- Siba Subdistrict
- Coordinates: 30°17′54″N 48°16′21″E﻿ / ﻿30.29833°N 48.27250°E
- Country: Iraq
- Governorate: Basra Governorate
- district: Abu Al-Khaseeb

= Siba subdistrict =

Siba Subdistrict (السيبة) is a subdistrict located in Iraqi Basra Governorate, at the West bank of Shatt al-Arab Its seat is the town of Siba. Total population is 160 000 inhabitants, all Shias Arabs.They work in agriculture, fishing and small business.

Siba was established in 1921 as a District but was downgraded to a Subdistrict in 1933. It was a prosperous area with 65 000 inhabitants (according to the 1977 census) and 27 elementary and secondary schools, the oldest being Siba elementary school which was built 1930. In 1980, with the eruption of Iran–Iraq War, Siba and its surroundings were destroyed completely and the population was displaced due to its location at the front line. After the end of the war in 1988, the population began to return and rebuild their homes and farms. Siba return to its importance due to its rich in natural sources (Siba gas field), abundant water and fertile alluvial soil, in addition to its strategic location on the Iraqi-Iranian border.

==Siba town==
Siba town is the Seat of Siba subdistrict, situated 65 km south of Basra city on the west bank of Shatt al-Arab, facing Abadan city on the east bank.

==Siba gas field==
The Siba gas field is located in north Siba subdistrict, explored 1968 .The field is roughly 21 km long and 6–13 km wide; its reserves are 1.1 trillion cubic feet.

In the third round of licensing in 2010, the Siba gas field was awarded to a consortium of Kuwait Energy (45% interest), Turkish Petroleum Corporation (TAPO) (30%) and Iraqi state-owned South Oil Company (25%). Kuwait energy and Turkish Petroleum Corporation (TAPO) will invest $1 Billion to reach plateau of 100 million cubic feet per day in return of $7.50 per barrel of oil equivalent.

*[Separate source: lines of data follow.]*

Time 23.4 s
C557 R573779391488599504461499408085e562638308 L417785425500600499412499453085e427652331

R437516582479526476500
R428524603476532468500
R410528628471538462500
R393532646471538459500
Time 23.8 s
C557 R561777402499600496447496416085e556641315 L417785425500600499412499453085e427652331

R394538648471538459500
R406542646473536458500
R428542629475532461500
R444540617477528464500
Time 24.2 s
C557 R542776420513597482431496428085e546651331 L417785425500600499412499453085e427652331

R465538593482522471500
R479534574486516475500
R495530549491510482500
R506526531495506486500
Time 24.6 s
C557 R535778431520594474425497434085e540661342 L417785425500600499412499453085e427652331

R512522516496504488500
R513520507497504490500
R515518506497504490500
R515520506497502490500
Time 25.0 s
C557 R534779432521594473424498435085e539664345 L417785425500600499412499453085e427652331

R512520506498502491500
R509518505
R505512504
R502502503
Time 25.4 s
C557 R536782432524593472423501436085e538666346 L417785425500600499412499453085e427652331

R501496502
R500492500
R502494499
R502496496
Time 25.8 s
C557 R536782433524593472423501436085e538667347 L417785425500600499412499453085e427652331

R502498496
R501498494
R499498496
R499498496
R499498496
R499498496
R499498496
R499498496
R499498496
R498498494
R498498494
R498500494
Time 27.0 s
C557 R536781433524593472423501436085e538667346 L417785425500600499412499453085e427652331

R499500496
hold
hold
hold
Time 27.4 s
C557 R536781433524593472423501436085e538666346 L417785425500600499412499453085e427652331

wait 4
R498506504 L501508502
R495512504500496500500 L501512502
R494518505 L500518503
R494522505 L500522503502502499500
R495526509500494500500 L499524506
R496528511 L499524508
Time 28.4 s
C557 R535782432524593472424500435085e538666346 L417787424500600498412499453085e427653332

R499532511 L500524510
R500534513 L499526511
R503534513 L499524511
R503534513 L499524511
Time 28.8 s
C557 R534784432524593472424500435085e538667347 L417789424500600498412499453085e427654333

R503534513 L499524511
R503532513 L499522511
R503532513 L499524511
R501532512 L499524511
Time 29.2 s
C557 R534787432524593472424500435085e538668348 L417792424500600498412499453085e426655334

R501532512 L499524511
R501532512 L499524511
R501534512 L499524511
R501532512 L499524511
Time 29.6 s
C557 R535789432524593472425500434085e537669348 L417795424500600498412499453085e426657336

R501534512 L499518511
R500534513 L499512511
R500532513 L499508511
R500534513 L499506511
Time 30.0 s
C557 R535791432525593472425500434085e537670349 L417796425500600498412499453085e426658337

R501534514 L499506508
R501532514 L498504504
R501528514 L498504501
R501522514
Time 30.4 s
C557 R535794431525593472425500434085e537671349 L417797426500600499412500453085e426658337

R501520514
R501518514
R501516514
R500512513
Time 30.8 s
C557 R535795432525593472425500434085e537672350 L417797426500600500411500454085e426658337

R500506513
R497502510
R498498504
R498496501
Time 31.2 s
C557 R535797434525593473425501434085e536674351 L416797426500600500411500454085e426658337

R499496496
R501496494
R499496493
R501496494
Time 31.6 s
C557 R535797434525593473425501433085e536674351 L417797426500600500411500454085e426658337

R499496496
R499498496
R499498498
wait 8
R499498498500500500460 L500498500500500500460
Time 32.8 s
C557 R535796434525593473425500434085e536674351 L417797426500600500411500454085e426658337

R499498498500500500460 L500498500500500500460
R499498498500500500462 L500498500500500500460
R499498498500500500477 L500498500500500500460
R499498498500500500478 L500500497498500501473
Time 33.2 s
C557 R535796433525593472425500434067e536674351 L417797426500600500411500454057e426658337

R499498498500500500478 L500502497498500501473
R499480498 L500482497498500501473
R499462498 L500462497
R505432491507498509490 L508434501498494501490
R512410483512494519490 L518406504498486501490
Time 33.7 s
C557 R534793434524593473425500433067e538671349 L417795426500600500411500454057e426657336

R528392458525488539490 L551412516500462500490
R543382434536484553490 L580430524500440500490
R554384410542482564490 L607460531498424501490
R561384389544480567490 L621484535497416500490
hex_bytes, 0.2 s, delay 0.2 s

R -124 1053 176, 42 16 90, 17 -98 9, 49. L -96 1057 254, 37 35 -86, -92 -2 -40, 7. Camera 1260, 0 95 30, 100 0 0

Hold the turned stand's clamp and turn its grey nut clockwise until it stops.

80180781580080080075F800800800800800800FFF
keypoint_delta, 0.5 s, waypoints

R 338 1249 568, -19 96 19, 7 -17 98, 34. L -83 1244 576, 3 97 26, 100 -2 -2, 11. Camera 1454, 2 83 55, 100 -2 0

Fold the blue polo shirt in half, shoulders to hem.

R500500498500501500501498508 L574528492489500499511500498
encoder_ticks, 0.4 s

On 25 April 2018, Kuwait Energy announced the start of gas production at Siba.

==Environmental issues==
Siba subdistrict, like other Iraqi and Iranian areas on the Shatt al-Arab, have serious environmental issues; in particular, salt tides due to a shortage of water in rivers Tigris, Euphrates, and Karun. There is also air and water pollution caused by the Abadan Refinery. These two problems have serious impacts on agriculture and people's health.